On the plus side, the basic research around the Romanovs and what became of them after the Ekaterinburg massacre seems to be quite thorough, and probably could have formed the basis of a passable thriller, but that is not what is delivered.

Avoid. If you want some enjoyable hokum for a journey, then try Dan Brown's 'Deception Point'. It is a modern conspiracy thriller that has nothing to do with Da Vinci, and bowls along with sufficient pace that you don't notice the flaws until you have finished.









3 out of 5 stars Left me wanting.....a bit more.   October 6, 2008
It's certainly true that the books of Robert Goddard have taken a downward spiral in the last few years. Maybe it's his fairly prolific output - 20 books in virtually as many years - or it could be that his format of historical and past events invariably having a deadly impact on the present is becoming a bit tired. Either way, as an avid fan, to my mind only 1 in 3 of his recent books has come anywhere close to the excellence of his earlier work.

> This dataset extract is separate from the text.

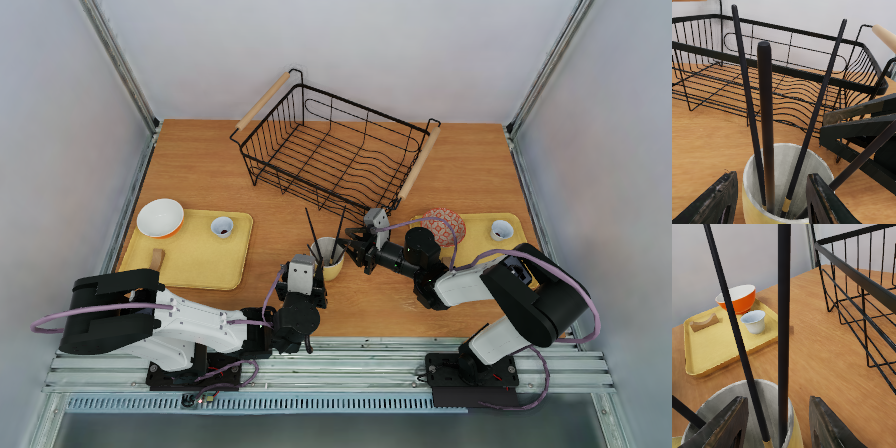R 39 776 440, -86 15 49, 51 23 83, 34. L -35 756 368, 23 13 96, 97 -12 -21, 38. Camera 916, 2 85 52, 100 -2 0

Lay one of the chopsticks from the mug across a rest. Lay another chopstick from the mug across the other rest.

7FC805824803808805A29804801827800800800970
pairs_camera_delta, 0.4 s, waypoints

This latest novel follows the fortunes and misfortunes of one Richard Eusdon, disillusioned civil servant (aren't they all?) who is asked to courier some valuable items in a locked briefcase and deliver it to his terminally ill friend Marty Hewitson in Europe. A simple task? No such luck. Eusdon is very quickly embroiled in a frantic and life threatening jaunt through Scandinavia, by turns in pursuit of and trying to escape from a variety of villains, and at the same time trying to unravel the mystery of the briefcase contents. This much we know - a lot of people want to get their hands on it, and it's in some way linked to Tsar Nicholas II of Russia and his family, executed (or were they??) by Bolsheviks in 1917. As usual there is the combination of real historical figures and made-up characters - fact interwoven with fiction, and on more than one occasion the reader is tempted to thumb through the history books to find out which is which.

So is this book a disappointment or a return to form? The truth is it's somewhere in between. It was the first Goddard book in a while that I found very difficult to put down - it's a page turner, and it moves at an unstoppable pace. In addition to this, it aroused my interest to find out more about the Romanov dynasty and in particular, Anna Anderson, the most famous and allegedly most plausible of the so-called "Anastasia claimants" - women purporting to be the Tsar's daughter, having escaped the family massacre. I'm sure all this interest would please the author and is part of his motivation for including the historical elements as he does.

On the downside though, Goddard's strength has always been that he brings a very complex plot to a satisfactorily simple resolution. All loose ends are tied, all questions answered. This is definately not the case here. After a long night's reading, the ending seemed very confusing and unneccesarily convoluted, and Like a previous reviewer, I found myself trawling back through the book afterwards to try and put all the pieces together - without, I have to say, much success. Too many characters are introduced (often with the same surname) too late in the game, and I found myself wishing I could get a look at the family tree diagram that our protagonist finds on a wall during his adventure. Moreover, the reader is left wondering if the secret at the heart of the story really would be considered by anyone, important enough to warrant its relatively high body count. Who really stands to lose anything by its discovery? Or was this one of the many things I felt I had missed.

One final note. I had my suspicions that this book had been completed before some very recent real-life developments in the Romanov saga, and wondered if Goddard's ending might be scuppered as a result. I don't want to give away too much about this, but suffice to say, as it turned out, these developments were included, cleverly interwoven in the story and indeed their authenticity questioned sufficiently as to leave the reader suitably intrigued. All in all ,a good read. But yet again, not of his best.